Citigroup's doomed attempt to erase the past

The bank slaps a blogger for posting a company report in February 2009. What's it trying to hide?

Published September 24, 2010 9:13PM (EDT)

Citigroup CEO Vikram Pandit
Citigroup CEO Vikram Pandit

Doug Henwood, editor of the Left Business Observer, reports in his blog today that Wordpress temporarily froze his posting privileges after he received a DMCA (Digital Millenium Copyright Act) takedown notice from Citigroup concerning a proprietary research report he had posted in February 2009. (Hat tip, Brad DeLong.)

The report was an analysis of the Treasury's proposed bank capital requirements in the run-up to the stress tests. Citi's conclusion -- and I think even the DMCA allows me to quote a phrase this brief from the doc -- was that "the US government is following a relatively bank-friendly, investor-friendly approach." So there you have it, just for the record.

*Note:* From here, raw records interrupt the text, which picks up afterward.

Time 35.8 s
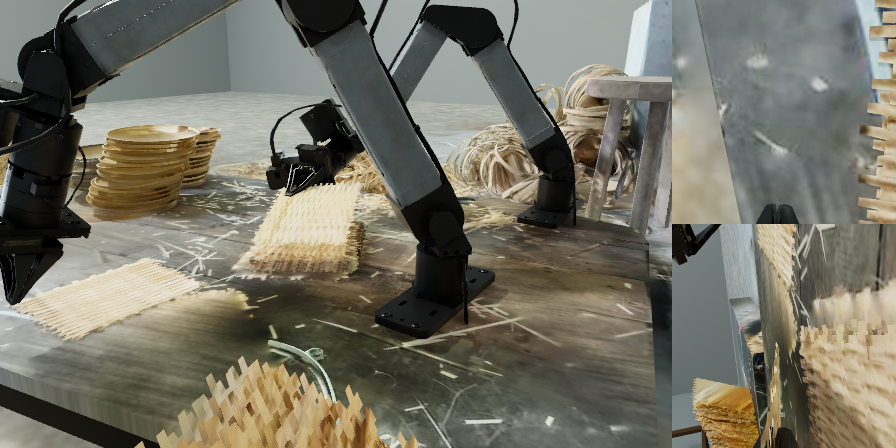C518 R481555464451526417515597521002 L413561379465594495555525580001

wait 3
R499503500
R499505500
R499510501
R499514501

You might think that Citigroup's lawyers would have better things to do than pursue charges of intellectual property violations against bloggers. But the company got what it wanted. The file has been deleted.

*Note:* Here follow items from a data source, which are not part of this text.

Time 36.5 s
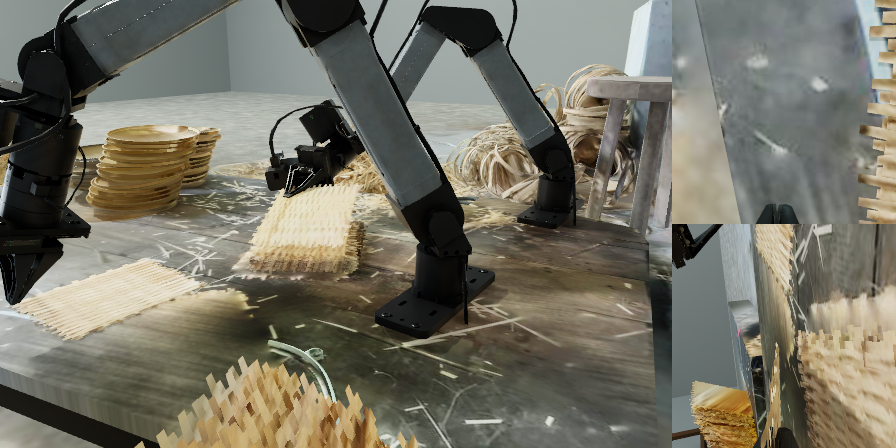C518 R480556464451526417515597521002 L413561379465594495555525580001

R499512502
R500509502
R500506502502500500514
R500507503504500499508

However, let's make sure the collective memory of the blogosphere as to Citigroup-related events that occurred during February 2009 does not disappear so easily.

February 2009 was not a month that Citigroup executives remember fondly, one imagines. During congressional testimony, Citigroup CEO Vikram Pandit pledged to accept a salary of only $1 that year, mindful of public outrage at exorbitantly compensated financial institution executives. Former Chairman of the Board Sanford Weill had to give up use of one of the company's five corporate jets, which he had been employing for such trifles as flying his family to Mexico for vacation. Public opprobrium also forced Citigroup to cancel a big convention in Atlanta and a trip to Bermuda for employees of its Primerica subsidiary.

But most embarrassing of all, Citigroup's imploding finances resulted in the U.S. government announcing, on Feb. 27, that it would increase its ownership stake in the financial institution from 8 percent to 36 percent by converting $25 billion worth of preferred shares into common stock. At that point, after injecting a total of $45 billion into Citigroup (and providing numerous other backstops), U.S. taxpayers were the single largest stakeholder in the company.

Which means, come to think of it, that Doug Henwood was a part owner of Citigroup in February 2009. Shouldn't that have insulated him from charges of intellectual property theft?